Directed by Arnold Schwartzman

Simon Wiesenthal is the avenging angel of the Holocaust. For almost half of his 73 years, operating from a cramped, three-room office in Austria, he has run war criminals to earth. A Holocaust research institute in Los Angeles bears his name, and celebrities rush to salute his work. Frank Sinatra's tribute is typical: "I would gladly give up every song I ever sang to rest my head on the pillow of your accomplishments."

The result of all the effort and encomiums is mixed. The concentration-camp survivor has brought hundreds of Nazis and collaborators to court, but they are only a small percentage of the guilty. Legal procedures are slow; indifference and ignorance have become the order of the day. To reverse this historic drift, the Simon Wiesenthal Center has produced Genocide, a feature-length tribute to the victims of the Holocaust. It too yields mixed results. The film's strength is its sound track, spoken by two unlikely underplayers. For this occasion, Orson Welles abandons his oleaginous bass for a simple voice of authority, recording names on Judaism's scroll of agony, describing the events and processes in the German gulag of Auschwitz, Birkenau, Belsen and other camps where 6 million perished. Elizabeth Taylor is surprisingly muted, reading the forgotten pleas of those who tried to reach through the barbed wire to a numb world.

But the producers are seldom content to let hell enough alone. Vocal references to rape are accompanied by screams and wails; at the opening notes of Beethoven's Fifth Symphony—a wartime symbol for victory—the screen fills with hundreds of Morse code Vs, dots and dashes rendered in red, white and blue. As Taylor recites Pavel Friedman's famous ghetto poem, The Butterfly, an animated sun fills a small room, and a Disneyesque creature flaps through, cheapening a transcendent human document.

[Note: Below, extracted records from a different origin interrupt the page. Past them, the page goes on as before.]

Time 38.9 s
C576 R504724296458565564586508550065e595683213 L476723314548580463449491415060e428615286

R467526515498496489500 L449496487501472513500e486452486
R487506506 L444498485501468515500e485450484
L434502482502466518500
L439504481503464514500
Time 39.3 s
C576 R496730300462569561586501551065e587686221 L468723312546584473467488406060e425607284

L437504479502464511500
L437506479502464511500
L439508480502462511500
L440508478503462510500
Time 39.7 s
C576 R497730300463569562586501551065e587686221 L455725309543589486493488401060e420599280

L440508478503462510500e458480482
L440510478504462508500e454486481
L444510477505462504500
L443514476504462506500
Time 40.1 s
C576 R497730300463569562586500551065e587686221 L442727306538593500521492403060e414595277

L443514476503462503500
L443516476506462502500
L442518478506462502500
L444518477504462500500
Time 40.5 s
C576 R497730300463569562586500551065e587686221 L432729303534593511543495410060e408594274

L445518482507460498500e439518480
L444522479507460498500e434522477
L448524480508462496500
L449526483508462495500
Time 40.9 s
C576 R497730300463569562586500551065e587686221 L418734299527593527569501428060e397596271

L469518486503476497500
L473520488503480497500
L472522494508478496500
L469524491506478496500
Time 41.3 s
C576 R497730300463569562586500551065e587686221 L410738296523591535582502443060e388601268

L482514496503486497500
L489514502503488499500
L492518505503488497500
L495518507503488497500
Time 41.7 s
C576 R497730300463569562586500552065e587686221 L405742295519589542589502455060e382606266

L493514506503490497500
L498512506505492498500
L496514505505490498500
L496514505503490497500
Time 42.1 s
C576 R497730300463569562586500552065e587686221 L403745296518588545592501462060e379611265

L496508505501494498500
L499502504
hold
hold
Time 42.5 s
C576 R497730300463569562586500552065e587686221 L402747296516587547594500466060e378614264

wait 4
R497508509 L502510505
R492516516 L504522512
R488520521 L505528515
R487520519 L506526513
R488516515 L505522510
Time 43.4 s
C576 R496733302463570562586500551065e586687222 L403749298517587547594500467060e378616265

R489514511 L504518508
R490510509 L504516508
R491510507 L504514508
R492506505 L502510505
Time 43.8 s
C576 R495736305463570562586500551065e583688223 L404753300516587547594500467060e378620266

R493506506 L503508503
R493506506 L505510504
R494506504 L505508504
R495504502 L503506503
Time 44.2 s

Given Wiesenthal's experience—he and his wife are the only survivors of families that numbered 89 before the Holocaust—his still raw emotions are understandable. "Believe me," he warns, "it could happen again." It is all too easy for him to recollect Hitler's view of the Final Solution: "This is a chapter of our history that has never been written and never is to be written." Genocide is an expensive attempt to give the lie to the Fuhrer, to write and rewrite that chapter, recalling everything and forgiving nothing. But in this film, memory and ambition ultimately collide. The 6 million deserve more than dire prophecy and less than an overproduction.